The map led me to believe that I could walk south and hit a street that would lead right there. Unfortunately the two dimensional map didn't show the 60 foot difference in the levels of the streets, so I went another block south and wandered by the Royal Museum of Scotland in the right direction.

I settled on the Black Bull pub for lunch, since it had the most creative blackboards and cutest bartenders. Here are some of the poems they had on the boards:

If you're hungry, do not quibble,
Ask the staff for a quick nibble,
We have crisps and peanuts too,
Just the job to see you through

"An Ode To the Bull"
He looked so strange
When he took his change
'Hey young thing, that's not right,'
'Yes it is, it's HAPPY NIGHT!'

Signs on the loo doors once said "BABY CHANGING FACILITY" but now said "BABY HANGING FACILITY".

Maybe I just live in too small a city, but I've never before seen the variety of novelty condoms in machines that I saw in the UK. This one had chocolate flavored ones, but I later saw fruit flavors and SCOTCH flavors. Flavours. Whatever.

There was an Australian at the bar when I ordered my beer (McEwan's 80/ cask conditioned bitter, although I promise not to name every beer I had). He asked what the difference was between the 70/ bitter and the 80/. I said, "ten." The bartender agreed. He went on to say that he didn't like the beer here be cause it was warm and flat. He was drinking draught Coors, of all things.

I hit an ATM after I left. If I may digress a bit here, it is absolutely true that using ATMs in the UK is not only incredibly easy, just like home, it also gives the best exchange rate. Forget traveler's checks; bring your cash card and have fun.

I thought going to the Royal Museum of Scotland would be fun, so I headed back in a direction I was certain would take me there. Along the way I happened pon the famous statue of Greyfriars Bobby, a dog that sat by its master's grave for 14 years.

The lobby of the Royal Museum of Scotland is white-painted iron columns and frames supporting a glass ceiling. It is very bright and airy.

The first exibit was modern pop culture/lifestyle items...cars, shoes, telephones, toys, radios, computers, kitchen appliances, and so on.

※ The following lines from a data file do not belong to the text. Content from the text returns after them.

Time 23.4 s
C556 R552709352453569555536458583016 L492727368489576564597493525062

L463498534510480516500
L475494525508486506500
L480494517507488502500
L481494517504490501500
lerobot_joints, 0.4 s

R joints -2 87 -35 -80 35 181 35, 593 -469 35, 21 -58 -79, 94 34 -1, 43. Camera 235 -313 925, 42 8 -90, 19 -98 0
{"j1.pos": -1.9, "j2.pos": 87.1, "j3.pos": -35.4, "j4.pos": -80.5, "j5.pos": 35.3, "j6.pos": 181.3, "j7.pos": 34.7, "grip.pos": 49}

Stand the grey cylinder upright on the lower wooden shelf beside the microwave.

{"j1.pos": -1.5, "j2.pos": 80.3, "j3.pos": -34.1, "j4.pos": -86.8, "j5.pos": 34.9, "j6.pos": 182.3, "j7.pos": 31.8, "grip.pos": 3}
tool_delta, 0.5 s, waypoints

Next I saw an exhibition of extinct and endangered animals. The most memorable was a reconstruction of a Dodo skeleton.

The museum piece that impressed me the most was an actual skeleton of a blue whale. It hangs suspended even with the balcony of a room that is a smaller version of the lobby. Unfortunately, there were no whale postcards in the gift shop. The clerk there wished they had some, since they would sell well.

My treasured bottle of whisky was getting heavy, so I decided to catch a bus back to the B&B to unload before calling Julie. I arranged to meet her in front of a Burger King on Princes Street, wrote some postcards, and eventually left for the rendezvous point.

I was early, so I went to the underground shopping center next to the train station. Apparently everything closes here at six, some earlier, but I did get into a record store and find the first Slingbacks CD single for 1.99. I didn't know the second single had been released, but I would make up for that later.

When Julie arrived I gave her the single, since I already had two CD copies and one on vinyl. Then we walked back to old town and had dinner at a grassmarket pub. I noticed that at least two pubs on the same street now featured the American dish Chicken Kiev and reasoned that their frozen food salesman was doing his job.

I had a bitter or two with the food, while Julie had half a lager. I think she was too embarrassed to order a shandy.

We went to another pub, played some video games, listened to some loud and rude scotsmen, and called it a night.

At this point I was still uncertain about where I would go the next day. Back at the B&B, I studied maps and train schedules, considering all kinds of places, before deciding to wimp out and go to York. Trains to london were frequent from there, it had a lot of sights, and it would mean spending the minimum amount of time on the train. Inverness would just have to wait for the next trip.